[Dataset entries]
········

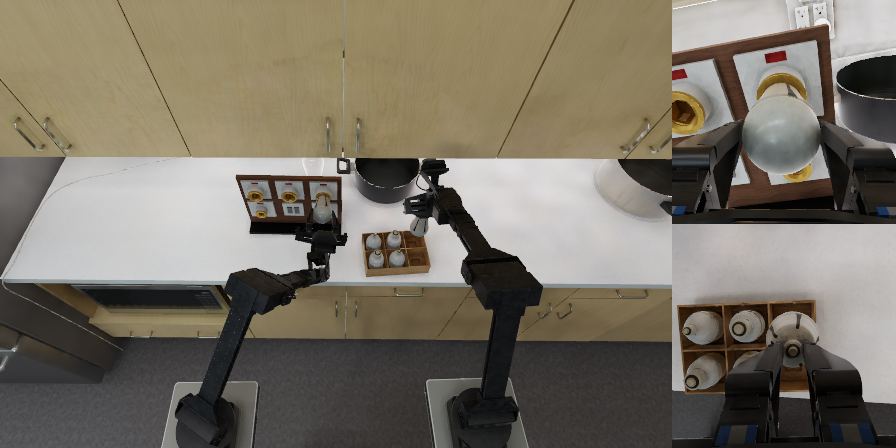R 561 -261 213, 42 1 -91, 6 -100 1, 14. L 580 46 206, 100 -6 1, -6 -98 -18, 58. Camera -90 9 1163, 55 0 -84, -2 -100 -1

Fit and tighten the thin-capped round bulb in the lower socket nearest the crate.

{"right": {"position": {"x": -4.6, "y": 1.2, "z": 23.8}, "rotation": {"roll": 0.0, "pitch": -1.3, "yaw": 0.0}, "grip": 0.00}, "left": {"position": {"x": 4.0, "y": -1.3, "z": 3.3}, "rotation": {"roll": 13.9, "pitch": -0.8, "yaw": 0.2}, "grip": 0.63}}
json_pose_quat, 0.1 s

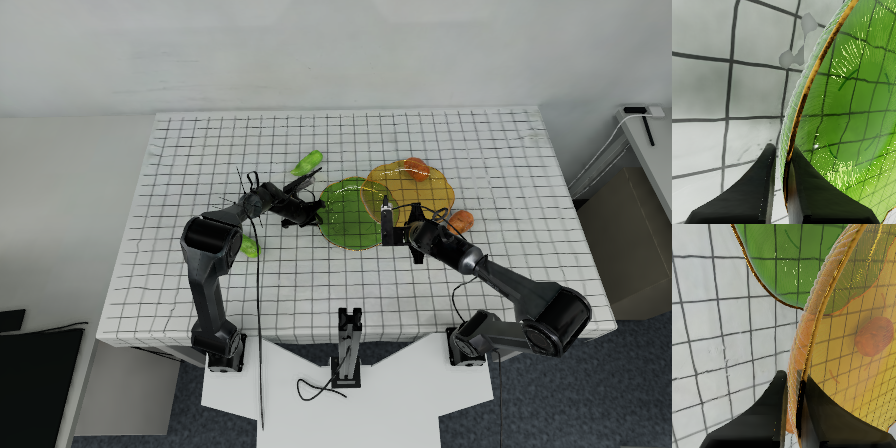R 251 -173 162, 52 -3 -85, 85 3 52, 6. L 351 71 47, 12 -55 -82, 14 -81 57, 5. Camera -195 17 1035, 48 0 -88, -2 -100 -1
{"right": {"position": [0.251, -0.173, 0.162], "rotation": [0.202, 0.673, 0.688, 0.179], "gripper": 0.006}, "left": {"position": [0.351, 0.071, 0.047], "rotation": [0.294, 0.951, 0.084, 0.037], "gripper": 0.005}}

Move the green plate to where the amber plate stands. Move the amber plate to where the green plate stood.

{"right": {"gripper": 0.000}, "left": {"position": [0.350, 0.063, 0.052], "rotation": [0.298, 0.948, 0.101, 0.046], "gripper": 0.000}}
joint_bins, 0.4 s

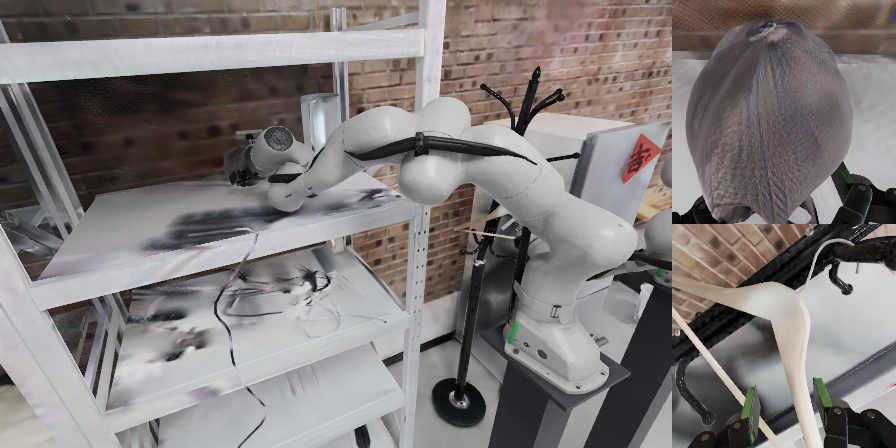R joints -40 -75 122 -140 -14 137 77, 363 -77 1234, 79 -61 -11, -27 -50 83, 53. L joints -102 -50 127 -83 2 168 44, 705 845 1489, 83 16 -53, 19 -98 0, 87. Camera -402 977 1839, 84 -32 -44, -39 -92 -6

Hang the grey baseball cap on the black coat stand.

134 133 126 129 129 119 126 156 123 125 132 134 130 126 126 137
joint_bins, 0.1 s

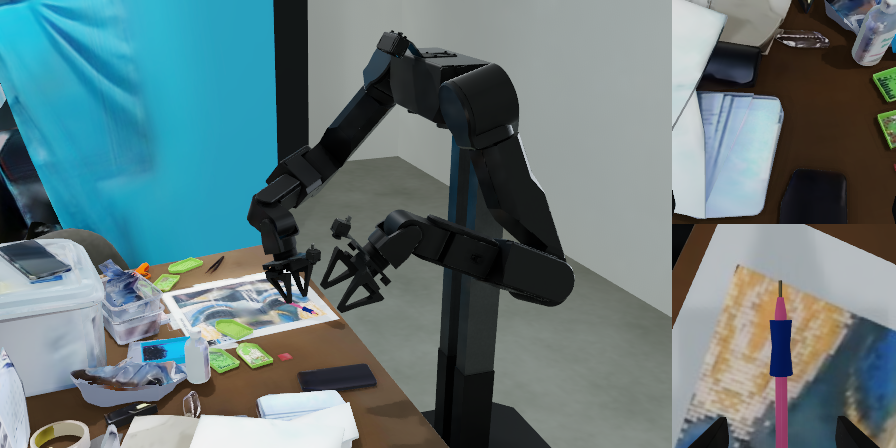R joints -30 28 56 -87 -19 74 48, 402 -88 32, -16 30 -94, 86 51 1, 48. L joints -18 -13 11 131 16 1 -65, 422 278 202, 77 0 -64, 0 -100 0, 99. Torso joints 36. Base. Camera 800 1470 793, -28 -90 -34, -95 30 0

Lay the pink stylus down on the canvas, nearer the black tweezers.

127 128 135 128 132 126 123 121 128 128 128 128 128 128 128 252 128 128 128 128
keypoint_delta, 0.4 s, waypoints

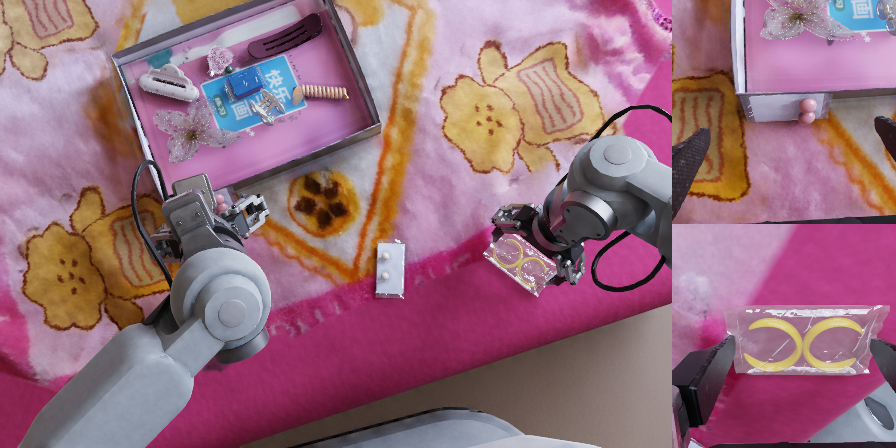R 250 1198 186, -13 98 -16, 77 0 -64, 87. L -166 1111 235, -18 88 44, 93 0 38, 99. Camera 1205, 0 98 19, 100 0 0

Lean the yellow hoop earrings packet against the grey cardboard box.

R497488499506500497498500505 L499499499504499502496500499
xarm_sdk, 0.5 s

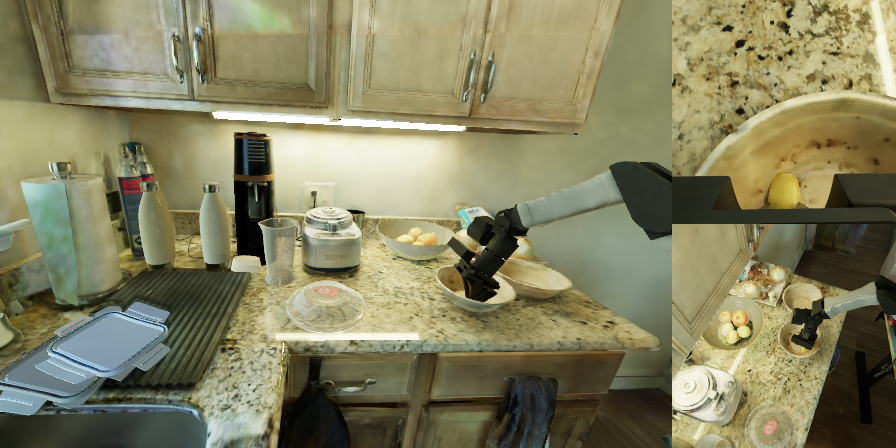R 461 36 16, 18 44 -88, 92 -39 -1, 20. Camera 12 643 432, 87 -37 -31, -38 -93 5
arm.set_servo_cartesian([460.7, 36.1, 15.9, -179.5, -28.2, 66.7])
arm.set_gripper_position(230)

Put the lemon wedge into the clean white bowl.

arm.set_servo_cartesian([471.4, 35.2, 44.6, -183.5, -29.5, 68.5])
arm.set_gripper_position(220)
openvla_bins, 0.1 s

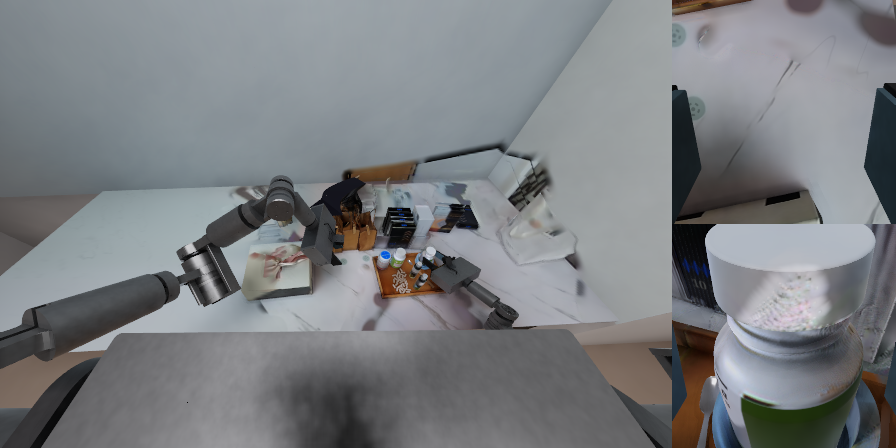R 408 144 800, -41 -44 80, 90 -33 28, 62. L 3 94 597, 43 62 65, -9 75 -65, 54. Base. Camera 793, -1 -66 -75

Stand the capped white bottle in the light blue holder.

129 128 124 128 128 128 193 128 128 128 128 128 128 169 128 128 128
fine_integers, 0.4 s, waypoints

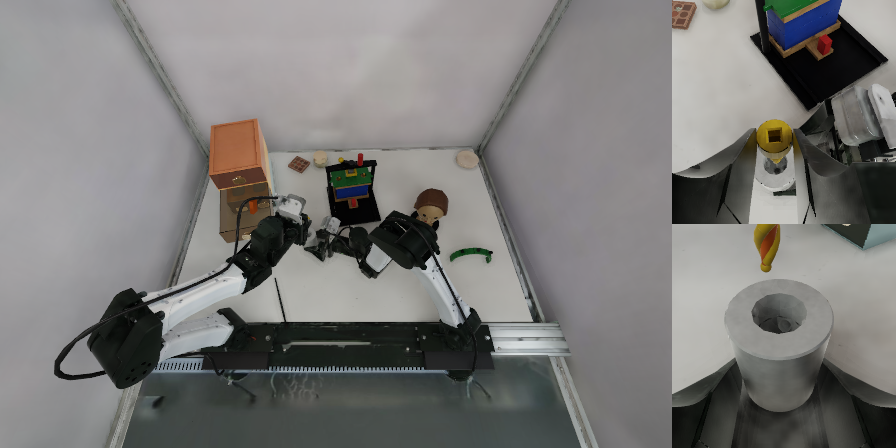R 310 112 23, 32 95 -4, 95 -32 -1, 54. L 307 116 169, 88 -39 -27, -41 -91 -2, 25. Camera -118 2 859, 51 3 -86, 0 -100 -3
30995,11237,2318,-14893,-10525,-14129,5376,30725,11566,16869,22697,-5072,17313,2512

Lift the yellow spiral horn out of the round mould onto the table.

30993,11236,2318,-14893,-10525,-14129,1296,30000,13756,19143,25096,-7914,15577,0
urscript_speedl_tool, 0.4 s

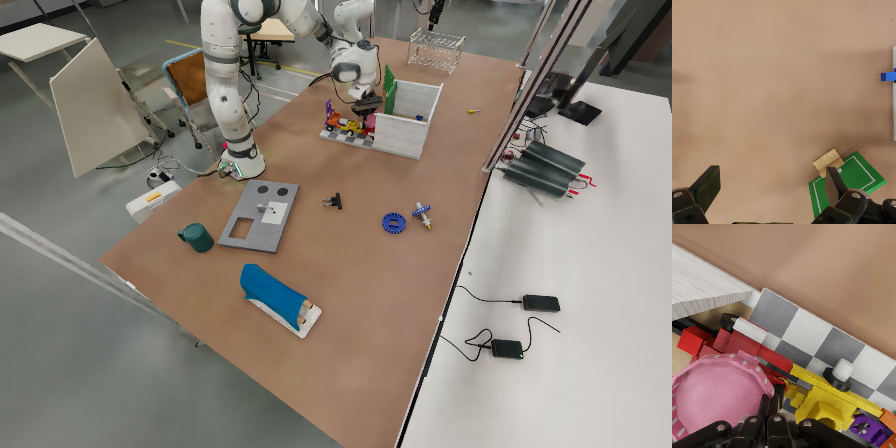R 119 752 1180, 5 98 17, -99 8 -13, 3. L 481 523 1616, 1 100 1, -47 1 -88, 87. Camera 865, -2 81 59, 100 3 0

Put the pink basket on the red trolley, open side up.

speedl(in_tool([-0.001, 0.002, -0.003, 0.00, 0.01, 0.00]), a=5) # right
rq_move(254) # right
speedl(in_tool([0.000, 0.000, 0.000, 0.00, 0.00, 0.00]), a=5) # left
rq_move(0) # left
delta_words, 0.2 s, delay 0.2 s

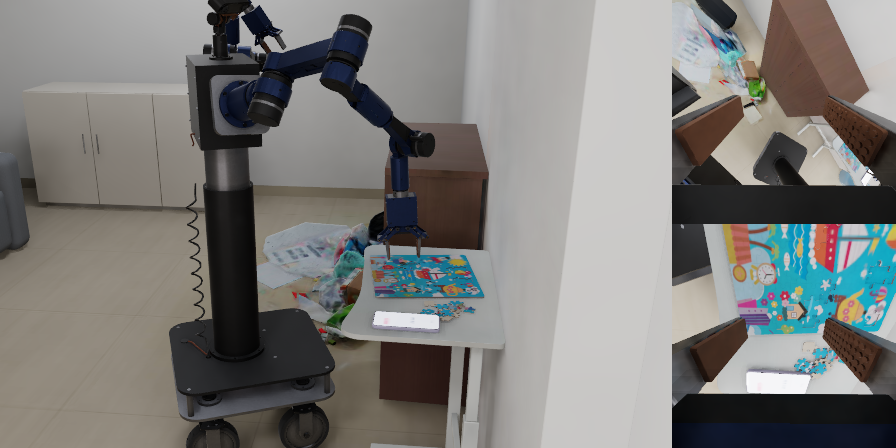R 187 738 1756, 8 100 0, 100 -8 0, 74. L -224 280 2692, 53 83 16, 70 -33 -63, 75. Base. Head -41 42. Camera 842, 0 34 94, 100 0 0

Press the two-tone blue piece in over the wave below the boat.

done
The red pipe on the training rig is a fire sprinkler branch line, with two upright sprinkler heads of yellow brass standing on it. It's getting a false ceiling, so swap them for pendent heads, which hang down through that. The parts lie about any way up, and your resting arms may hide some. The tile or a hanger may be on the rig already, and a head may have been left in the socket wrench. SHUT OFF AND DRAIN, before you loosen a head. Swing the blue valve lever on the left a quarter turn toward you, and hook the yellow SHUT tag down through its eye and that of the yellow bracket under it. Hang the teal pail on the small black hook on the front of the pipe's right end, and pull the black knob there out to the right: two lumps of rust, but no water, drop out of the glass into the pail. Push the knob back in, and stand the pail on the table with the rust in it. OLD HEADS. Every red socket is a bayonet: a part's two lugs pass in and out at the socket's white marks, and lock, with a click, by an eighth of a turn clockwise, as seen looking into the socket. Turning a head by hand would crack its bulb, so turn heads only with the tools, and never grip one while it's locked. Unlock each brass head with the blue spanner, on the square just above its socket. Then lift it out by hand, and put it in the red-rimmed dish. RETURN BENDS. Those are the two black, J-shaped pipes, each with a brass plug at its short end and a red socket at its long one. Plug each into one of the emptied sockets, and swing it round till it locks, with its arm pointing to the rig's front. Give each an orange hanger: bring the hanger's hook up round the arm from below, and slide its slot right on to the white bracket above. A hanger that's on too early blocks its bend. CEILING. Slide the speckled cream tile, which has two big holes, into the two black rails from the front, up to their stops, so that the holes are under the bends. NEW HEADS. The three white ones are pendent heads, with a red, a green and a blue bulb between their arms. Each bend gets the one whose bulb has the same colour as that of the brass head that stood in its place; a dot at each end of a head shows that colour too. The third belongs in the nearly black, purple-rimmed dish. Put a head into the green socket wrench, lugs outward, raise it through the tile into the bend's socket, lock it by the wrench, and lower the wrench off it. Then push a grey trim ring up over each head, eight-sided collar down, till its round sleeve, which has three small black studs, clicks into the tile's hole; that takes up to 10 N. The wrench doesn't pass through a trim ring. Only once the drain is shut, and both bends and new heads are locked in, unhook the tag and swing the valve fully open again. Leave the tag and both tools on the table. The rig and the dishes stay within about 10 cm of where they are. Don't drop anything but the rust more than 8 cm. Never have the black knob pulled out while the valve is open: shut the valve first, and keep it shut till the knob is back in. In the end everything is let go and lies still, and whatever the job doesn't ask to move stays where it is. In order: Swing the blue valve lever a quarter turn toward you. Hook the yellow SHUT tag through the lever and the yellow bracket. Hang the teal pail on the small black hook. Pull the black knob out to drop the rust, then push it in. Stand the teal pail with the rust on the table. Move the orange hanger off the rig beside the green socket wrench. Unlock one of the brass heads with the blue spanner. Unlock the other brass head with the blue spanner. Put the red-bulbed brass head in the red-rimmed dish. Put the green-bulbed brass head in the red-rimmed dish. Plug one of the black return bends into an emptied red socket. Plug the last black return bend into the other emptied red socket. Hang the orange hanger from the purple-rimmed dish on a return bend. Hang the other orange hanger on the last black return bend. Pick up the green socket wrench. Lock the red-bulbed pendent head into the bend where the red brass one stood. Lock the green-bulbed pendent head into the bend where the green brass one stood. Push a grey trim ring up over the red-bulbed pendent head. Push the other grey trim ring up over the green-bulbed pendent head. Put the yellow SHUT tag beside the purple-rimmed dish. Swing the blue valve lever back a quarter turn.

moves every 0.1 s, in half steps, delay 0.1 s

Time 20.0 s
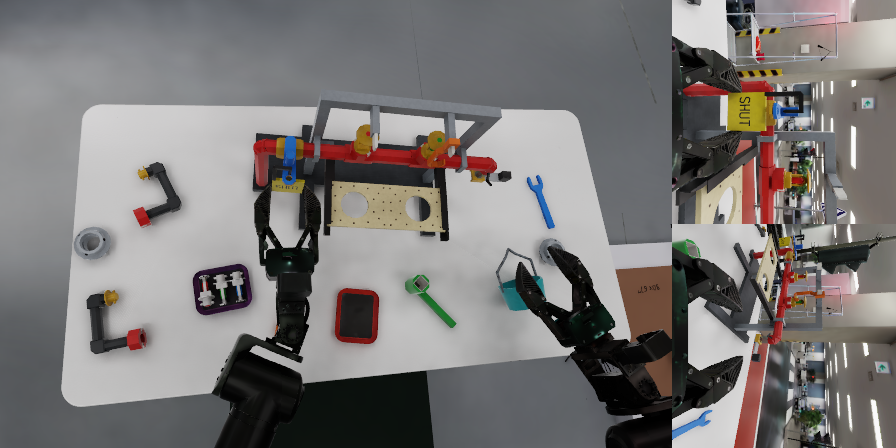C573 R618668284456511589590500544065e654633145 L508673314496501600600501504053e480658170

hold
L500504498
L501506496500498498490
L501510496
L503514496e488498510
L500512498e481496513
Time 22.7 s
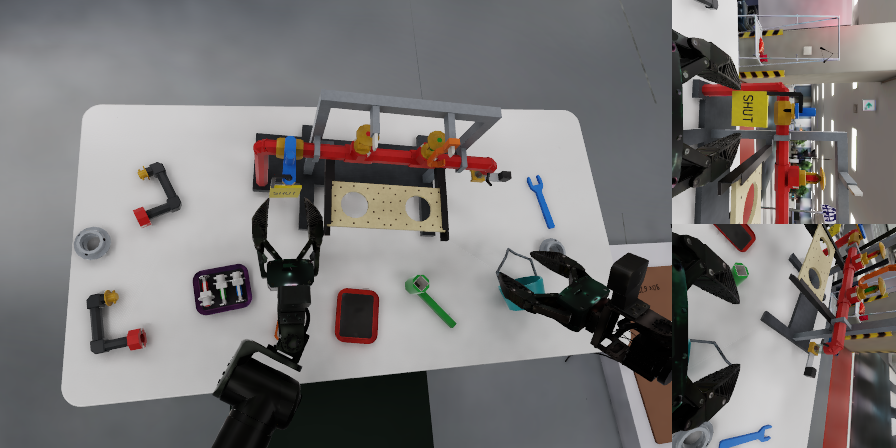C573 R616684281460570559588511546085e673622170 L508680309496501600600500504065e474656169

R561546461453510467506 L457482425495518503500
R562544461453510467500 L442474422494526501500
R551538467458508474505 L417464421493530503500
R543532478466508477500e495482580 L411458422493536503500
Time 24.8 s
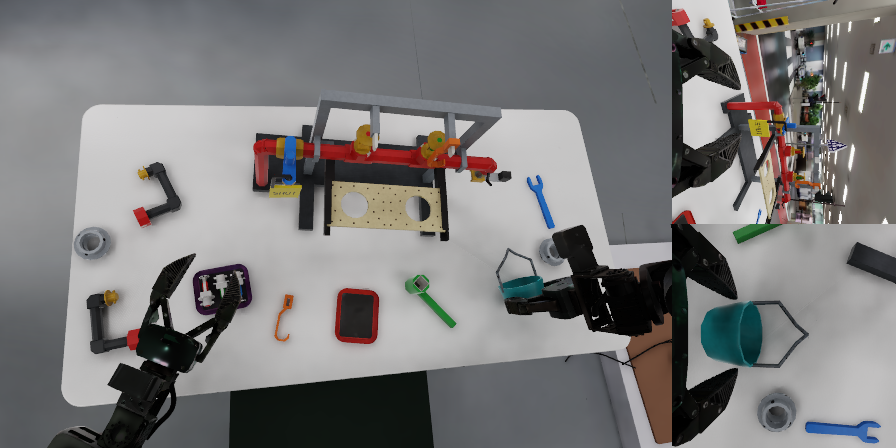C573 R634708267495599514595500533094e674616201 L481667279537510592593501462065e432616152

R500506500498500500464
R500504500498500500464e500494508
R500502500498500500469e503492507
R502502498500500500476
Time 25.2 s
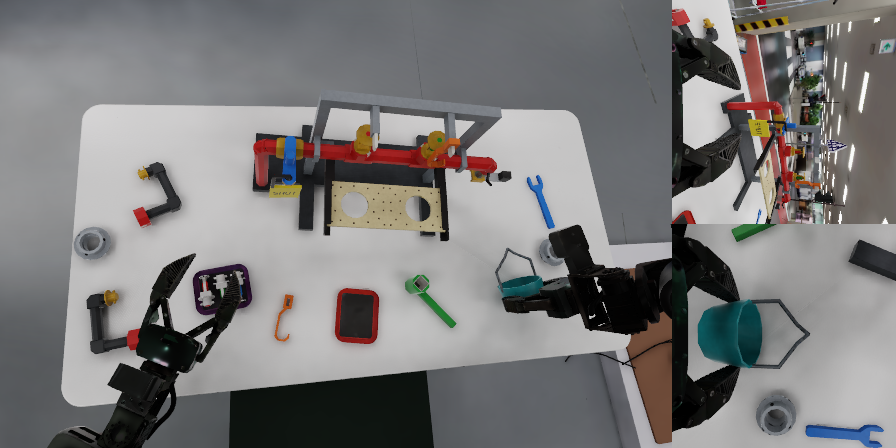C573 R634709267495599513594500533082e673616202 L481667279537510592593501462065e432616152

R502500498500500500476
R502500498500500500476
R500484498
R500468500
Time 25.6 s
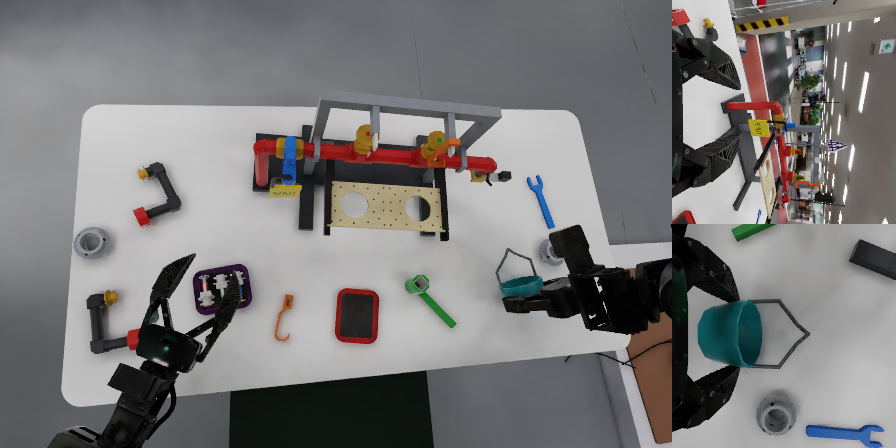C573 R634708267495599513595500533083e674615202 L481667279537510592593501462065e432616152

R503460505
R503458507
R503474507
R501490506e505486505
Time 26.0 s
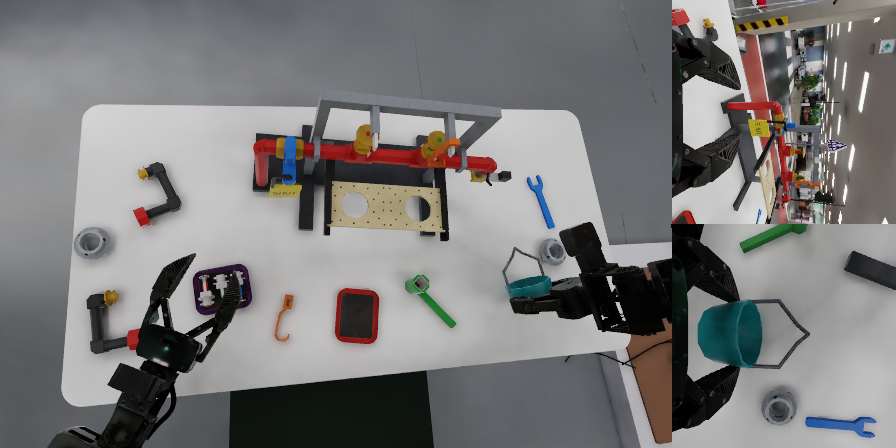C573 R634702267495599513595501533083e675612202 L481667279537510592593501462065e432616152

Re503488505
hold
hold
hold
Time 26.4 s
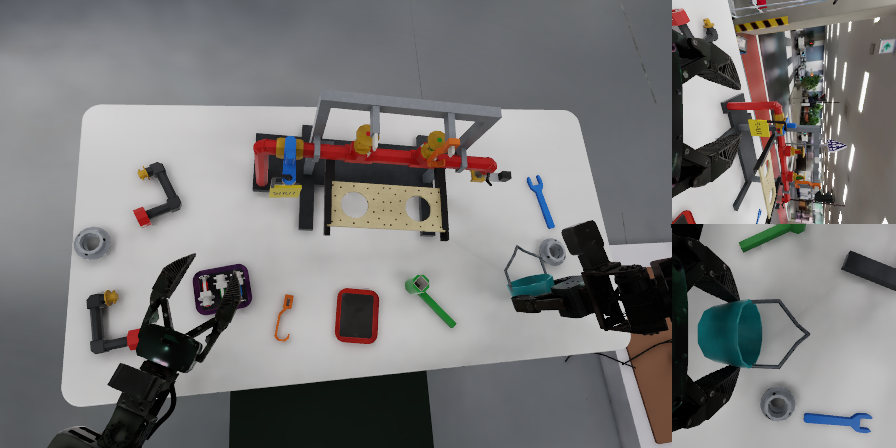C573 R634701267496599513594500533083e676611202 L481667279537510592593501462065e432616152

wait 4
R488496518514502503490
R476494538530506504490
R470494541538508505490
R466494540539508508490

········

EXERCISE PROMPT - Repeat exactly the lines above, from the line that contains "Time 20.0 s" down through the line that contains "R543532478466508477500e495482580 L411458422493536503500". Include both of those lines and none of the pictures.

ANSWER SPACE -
Time 20.0 s
C573 R618668284456511589590500544065e654633145 L508673314496501600600501504053e480658170

hold
L500504498
L501506496500498498490
L501510496
L503514496e488498510
L500512498e481496513
Time 22.7 s
C573 R616684281460570559588511546085e673622170 L508680309496501600600500504065e474656169

R561546461453510467506 L457482425495518503500
R562544461453510467500 L442474422494526501500
R551538467458508474505 L417464421493530503500
R543532478466508477500e495482580 L411458422493536503500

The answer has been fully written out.